0	0	1	Can only delete the value of the authorization dn.
0	1	0	Can only add the value of the authorization dn.
0	1	1	Can only add or delete the value of the authorization dn.
1	0	0	Can add or delete all values except the authorization dn.
1	0	1	Can delete all values including the authorization dn and can add all values excluding the authorization dn.
1	1	0	Can add all values including the authorization dn and can delete all values excluding the authorization dn.
1	1	1	Can add or delete all values of this attribute.
?	0	0	Cannot add or delete the authorization dn value, but may be able to add or delete other values. Refer to logging information for further detail regarding the write permission.
?	0	1	Can delete but cannot add the value of the authorization dn, and may be able to add or delete other values. Refer to logging information for further detail regarding the write permission.
?	1	0	Can add but cannot delete the value of the authorization dn, and may be able to add or delete other values. Refer to logging information for further detail regarding the write permission.
?	1	1	Can add and delete the value of the authorization dn, and may be able to modify add or modify delete other values. Refer to logging information for further detail regarding the write permission.

Logging Information

The effective rights logging information enables you to understand and debug access control difficulties. The logging information contains an access control summary statement, called the acl_summary, that indicates why access control has been allowed or denied. The access control summary statement includes the following information:

Whether access was allowed or denied
The permissions granted
The target entry of the permissions
The name of the target attribute
The subject of the rights being requested
Whether or not the request was made by proxy, and if so, the proxy authentication DN
The reason for allowing or denying access (important for debugging purposes.) Possible reasons are listed in Table 6-4:

Table 6-4 Effective Rights Logging Information Reasons and Their Explanations 

Logging Information Reason	Explanation
no reason available	No reason available to explain why access was allowed or denied.
no allow acis	No allow ACIs exist, which results in denied access.
result cached deny	Cached information was used to determine the access denied decision.
result cached allow	Cached information was used to determine the access allowed decision.
evaluated allow	An ACI was evaluated to determine the access allowed decision. The name of the aci is included in the log information.
evaluated deny	An ACI was evaluated to determine the access denied decision.

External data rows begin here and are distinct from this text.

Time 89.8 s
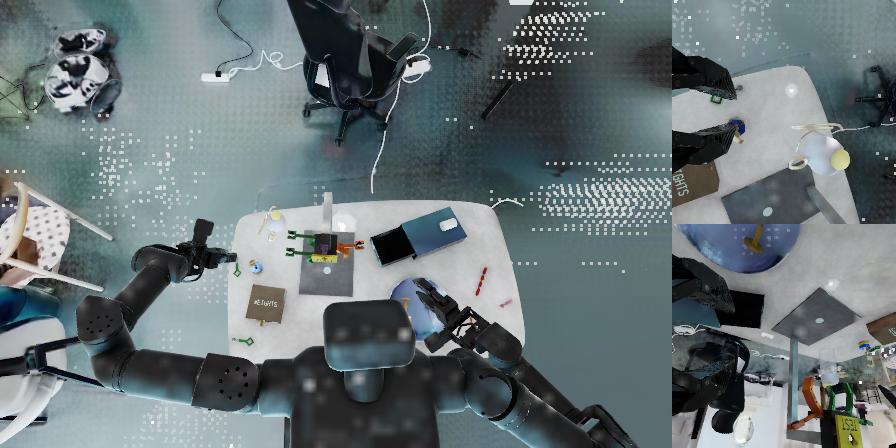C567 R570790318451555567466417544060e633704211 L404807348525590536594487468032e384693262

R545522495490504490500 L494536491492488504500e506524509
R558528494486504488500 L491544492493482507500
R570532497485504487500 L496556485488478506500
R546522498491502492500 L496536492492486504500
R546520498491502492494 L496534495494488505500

The name of the aci is included in the log information.
no acis matched the resource	No ACIs match the resource or target, which results in denied access.
no acis matched the subject	No ACIs match the subject requesting access control, which results in denied access.
allow anyone aci matched anon user	An ACI with a userdn = "ldap:///anyone" subject allowed access to the anonymous user.
no matching anyone aci for anon user	No ACI with a userdn= "ldap:///anyone" subject was found, and so access for the anonymous user was denied.
user root	The user is root DN and is allowed access.

Note	Write permissions for virtual attributes are not provided, nor is any associated logging evaluation information, because virtual attributes are not updatable.

For the precise log file format see the Directory Server Administration Reference.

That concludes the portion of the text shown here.